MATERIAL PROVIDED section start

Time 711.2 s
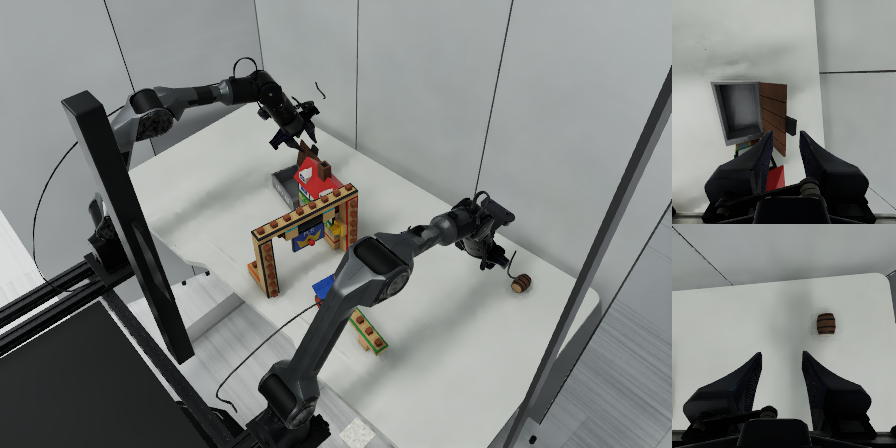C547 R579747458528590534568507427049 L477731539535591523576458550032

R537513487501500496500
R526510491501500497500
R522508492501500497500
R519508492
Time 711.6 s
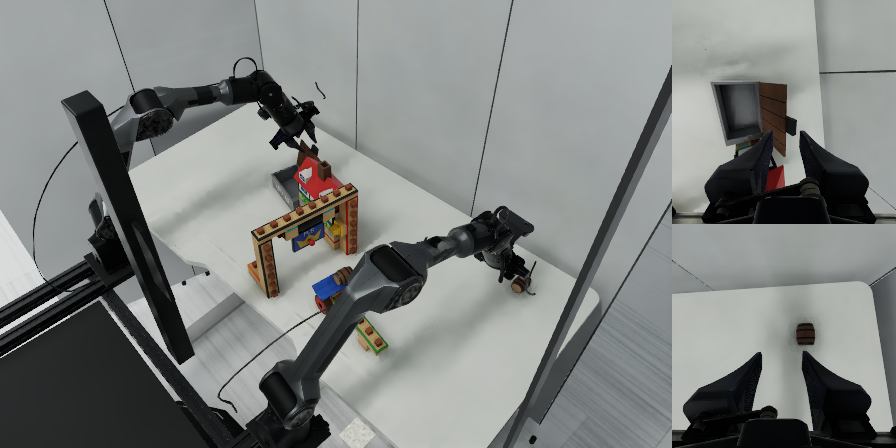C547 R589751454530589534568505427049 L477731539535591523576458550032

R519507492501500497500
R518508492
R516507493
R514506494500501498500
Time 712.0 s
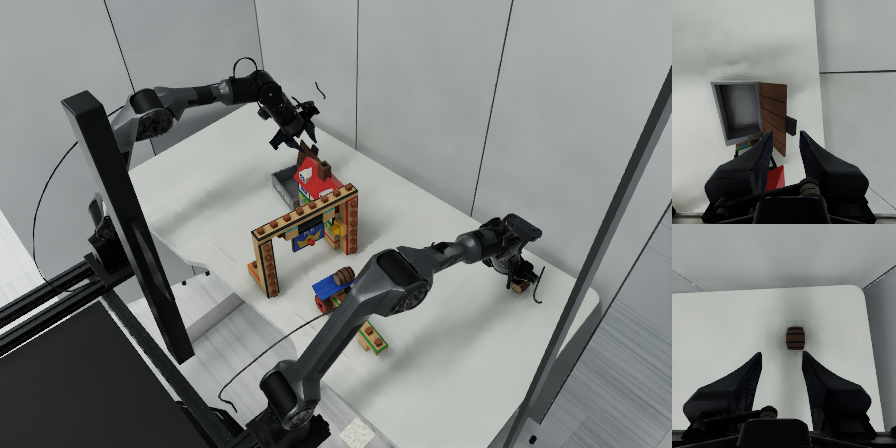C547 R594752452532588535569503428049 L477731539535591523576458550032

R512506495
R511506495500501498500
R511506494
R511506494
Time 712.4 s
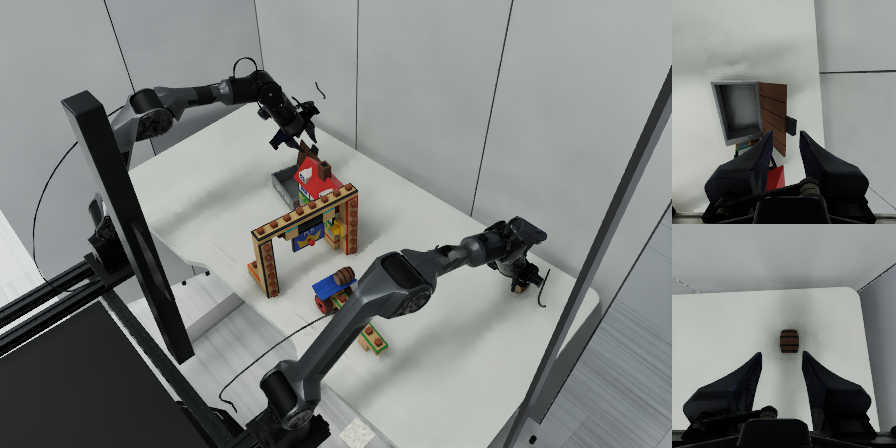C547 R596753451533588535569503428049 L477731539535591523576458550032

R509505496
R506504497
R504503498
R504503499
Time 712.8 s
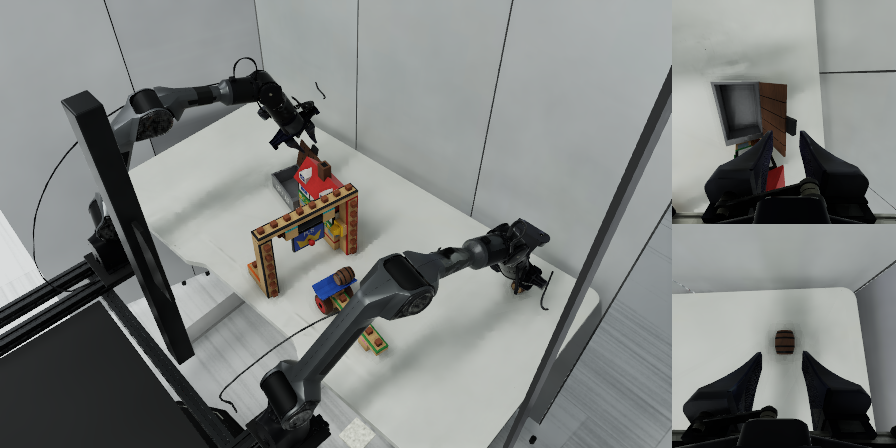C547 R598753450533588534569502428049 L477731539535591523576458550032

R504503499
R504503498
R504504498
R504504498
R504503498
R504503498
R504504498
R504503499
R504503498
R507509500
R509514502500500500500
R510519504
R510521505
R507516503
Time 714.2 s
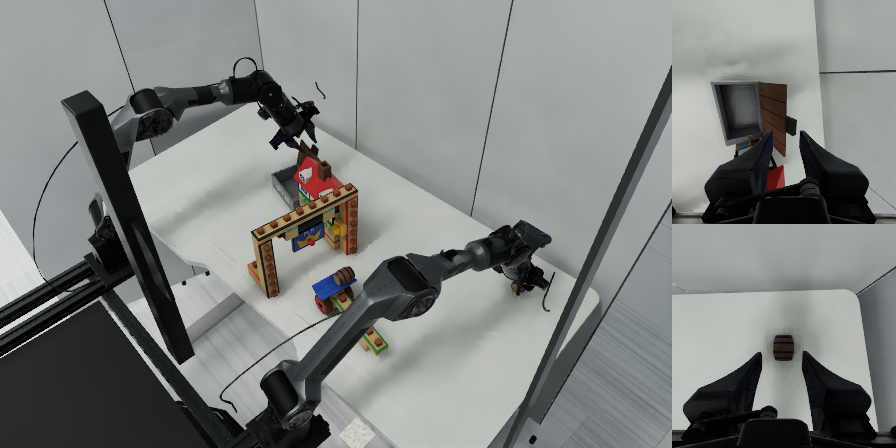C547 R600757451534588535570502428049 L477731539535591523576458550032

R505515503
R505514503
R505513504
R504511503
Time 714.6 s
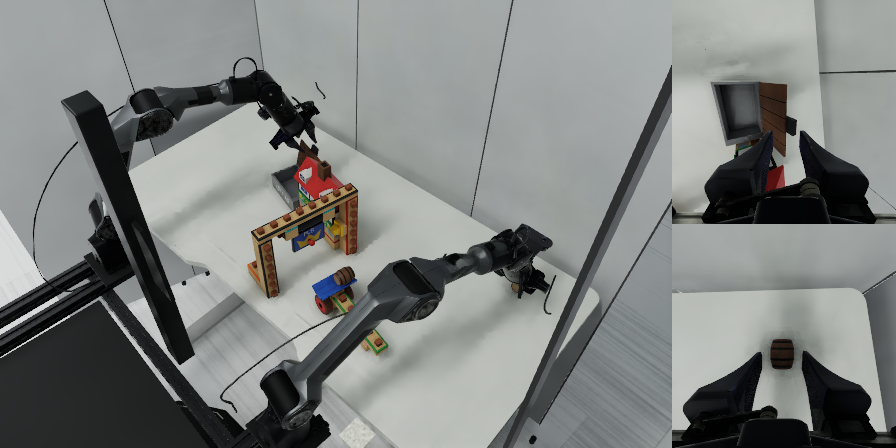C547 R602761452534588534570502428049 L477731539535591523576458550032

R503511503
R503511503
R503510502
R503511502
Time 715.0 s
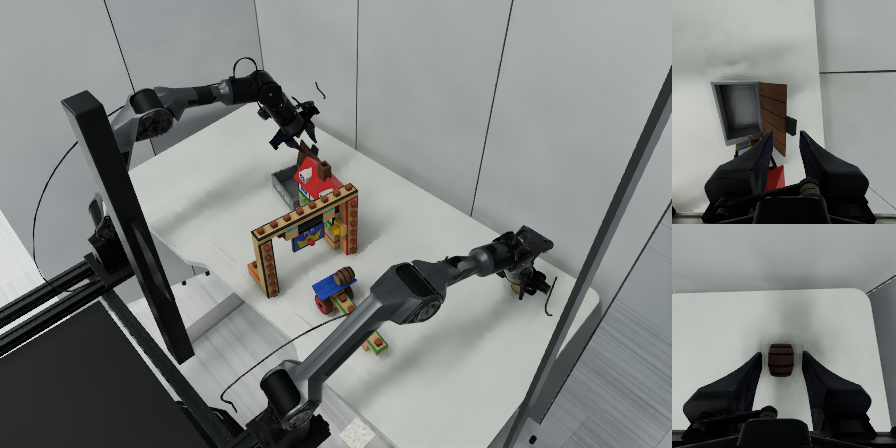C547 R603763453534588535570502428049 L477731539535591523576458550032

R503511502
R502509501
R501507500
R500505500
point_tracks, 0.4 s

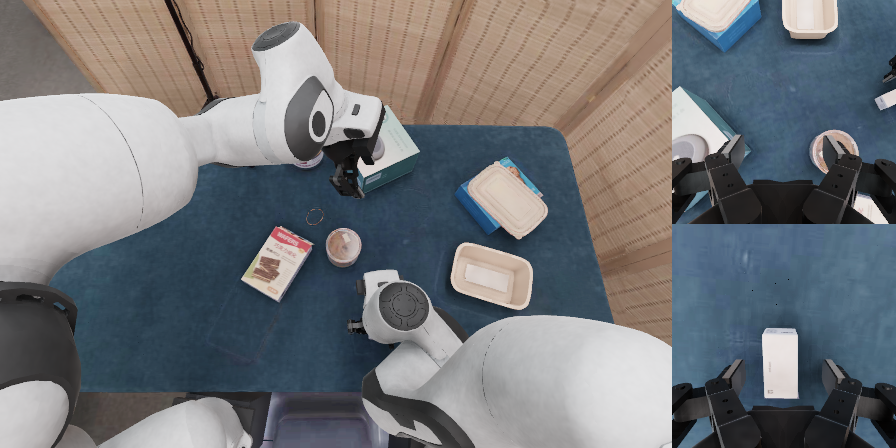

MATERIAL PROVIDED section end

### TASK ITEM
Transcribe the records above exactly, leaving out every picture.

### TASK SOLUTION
Time 711.2 s
C547 R579747458528590534568507427049 L477731539535591523576458550032

R537513487501500496500
R526510491501500497500
R522508492501500497500
R519508492
Time 711.6 s
C547 R589751454530589534568505427049 L477731539535591523576458550032

R519507492501500497500
R518508492
R516507493
R514506494500501498500
Time 712.0 s
C547 R594752452532588535569503428049 L477731539535591523576458550032

R512506495
R511506495500501498500
R511506494
R511506494
Time 712.4 s
C547 R596753451533588535569503428049 L477731539535591523576458550032

R509505496
R506504497
R504503498
R504503499
Time 712.8 s
C547 R598753450533588534569502428049 L477731539535591523576458550032

R504503499
R504503498
R504504498
R504504498
R504503498
R504503498
R504504498
R504503499
R504503498
R507509500
R509514502500500500500
R510519504
R510521505
R507516503
Time 714.2 s
C547 R600757451534588535570502428049 L477731539535591523576458550032

R505515503
R505514503
R505513504
R504511503
Time 714.6 s
C547 R602761452534588534570502428049 L477731539535591523576458550032

R503511503
R503511503
R503510502
R503511502
Time 715.0 s
C547 R603763453534588535570502428049 L477731539535591523576458550032

R503511502
R502509501
R501507500
R500505500
point_tracks, 0.4 s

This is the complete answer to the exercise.